Читаем Пёс полностью

Вот, — воображал Вадим Соловьев, — город, какой город, игрушка черт знает каких сил. Город как на ладони — на чьей же то, интересно знать, ладони? Ведь он и игрушечный не умещается в кругу горизонта, тоже как бы игрушечного отсюда, сверху. А люди-то, люди-людишки! Если б я писал рассказ, я придумал бы что-нибудь другое — а так, воображая, можно далеко не бегать за сравнениями: человеческий муравейник. И каждый ест, спит, работает, читает книжки. Сколько, интересно, книг в этом городе? Миллиард? А сколько это — миллиард? И ни одной моей, ни одной моей книжки среди этого неба книг. И никому дела нет, что я вот стою здесь — прозаик Вадим Соловьев. Среди миллионов — никого, ни одного человечка. Но ведь это же несправедливо! Я пишу для них, для каждого из них, а им плевать на это, им нет до этого никакого дела. Хоть бы тысяча нашлась, сотня этих маленьких грамотных мурашей, которые сказали бы: да, знаем, читали, это Вадим Соловьев, писатель… Да где ж они, роднейшие, драгоценнейшие? Там, внизу? Это ведь тебе, дружок, не Москва. А в Америке, говорят, уже тысяч сто набралось русских, или сколько там. Русских, евреев — какая разница: главное, чтоб они читали по-русски, думали пору секи. Чтоб можно было к ним прийти и сказать: «3драсьте! Я вам сейчас покажу новый рассказ»… Париж хороший, замечательный, красивый — но еще немного, и я забуду, как водят перышком по бумаге. Я не могу здесь писать — и точка. И я не понимаю, как здесь пишут местные писатели. Ведь все эти муравьи, черт их дери, читают либо детективы, либо какие-то нудные математические учебники. Может, действительно, двинуть в Америку? Там, все же, своих побольше. Ксана говорит, что все устроит. Интересно, что бы сказали по этому поводу Захар с Мышей?

Вадим написал им письмо с неделю назад, просил ответить по адресу Ксении. Теперь, заглядывая в почтовый ящик, он с удовольствием и тревогой ощущал, что вот появилась какая-то ниточка, какая-то натянутая серебряная струна, соединяющая его, Вадима Соловьева, с милыми ему людьми, затерявшимися, как и он, в Европе.

Он поднялся, наконец, на холм и с усмешкой превосходства обошел храм, мощные и глухие стены его тела. Ему нечего делать в храме, среди туристов и зевак: он помолился на нижней площадке, глядя на город и думая о себе. Думать и молиться — это одно и то же, потому что мысль, обращенная к себе, может быть ошибкой, но не может быть заведомой ложью. Обманув, украв, предав — нельзя думать о том, что все это другой человек сделал, не ты. А как только открываешь рот и начинаешь говорить слова, начинаешь и лукавить в большей или меньшей степени: не к себе говоришь — к другим, и они, может быть, тебя слушают.

Хором много вещей можно делать, но только не разговаривать с самим собой.

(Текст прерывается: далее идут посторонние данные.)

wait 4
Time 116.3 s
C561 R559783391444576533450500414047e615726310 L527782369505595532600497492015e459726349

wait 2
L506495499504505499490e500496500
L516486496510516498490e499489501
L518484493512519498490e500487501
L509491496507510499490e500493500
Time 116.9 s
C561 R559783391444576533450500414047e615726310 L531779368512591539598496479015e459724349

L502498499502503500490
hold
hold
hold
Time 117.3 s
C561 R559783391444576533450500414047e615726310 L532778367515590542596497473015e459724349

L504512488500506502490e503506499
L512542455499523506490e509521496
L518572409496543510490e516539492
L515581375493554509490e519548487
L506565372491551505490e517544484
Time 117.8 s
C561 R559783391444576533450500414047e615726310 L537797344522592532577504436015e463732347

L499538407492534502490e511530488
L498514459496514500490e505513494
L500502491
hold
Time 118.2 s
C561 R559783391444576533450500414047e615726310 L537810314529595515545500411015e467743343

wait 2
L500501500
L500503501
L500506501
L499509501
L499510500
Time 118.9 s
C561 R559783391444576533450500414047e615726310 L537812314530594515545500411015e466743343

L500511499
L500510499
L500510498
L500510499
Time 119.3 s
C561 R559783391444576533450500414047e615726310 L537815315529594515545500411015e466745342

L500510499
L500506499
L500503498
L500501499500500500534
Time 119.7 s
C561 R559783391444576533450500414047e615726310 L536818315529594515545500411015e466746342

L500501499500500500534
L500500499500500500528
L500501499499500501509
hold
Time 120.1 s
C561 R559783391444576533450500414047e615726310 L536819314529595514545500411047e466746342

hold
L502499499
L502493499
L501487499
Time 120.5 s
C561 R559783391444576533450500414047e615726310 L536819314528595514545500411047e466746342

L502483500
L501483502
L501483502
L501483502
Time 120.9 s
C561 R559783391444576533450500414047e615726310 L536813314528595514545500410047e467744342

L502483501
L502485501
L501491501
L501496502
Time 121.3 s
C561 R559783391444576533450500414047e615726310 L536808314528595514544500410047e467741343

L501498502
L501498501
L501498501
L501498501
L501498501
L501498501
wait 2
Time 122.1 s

А ведь разговор с самим собой — это и есть разговор с Богом… Поэтому мимо говорильни храма Вадим прошел с усмешкой.

Сразу за храмом, за короткой узкой улочкой, открылась Вадиму квадратная маленькая площадь, скорее площадка. Въезд машинам был сюда закрыт; три-четыре сотни людей праздно разгуливали между рядами картин, выставленных на мольбертах. Художники, не обращая внимания на толпящихся, не спеша мазали кисточками и переговаривались между собой. Картины были разные: плохие и средние. Десятка полтора художников, с рисовальными папками подмышками, сновали в толпе и предлагали желающим изготовить сиюминутный портрет… Вадим Соловьев почувствовал себя в своей тарелке, даже сердце его заходило живей, упруже: нищие, как видно, художники, золотые ребята.

Он поймал глазами портретистку-негритяночку с большой папкой, в парике из толстых черных веревок. Откуда она, как сюда попала? Вот бы поговорить с ней, посидеть… Девушка, обернувшись на пристальный взгляд, подошла, спросила что-то по-французски, потом по-английски. Вадим развел руками: не понимаю, и денег нет на картинку. Без интереса оглядев Вадима Соловьева, негритянка скользнула в толпу, навстречу плотной горсточке японцев, появившихся на площади. Веревки ее парика плоской челкой падали на лоб, вздрагивающие черные колбаски на коричневом фоне почему-то волновали Вадима. Он представил себе негритянку на месте Ксении и улыбнулся невесело.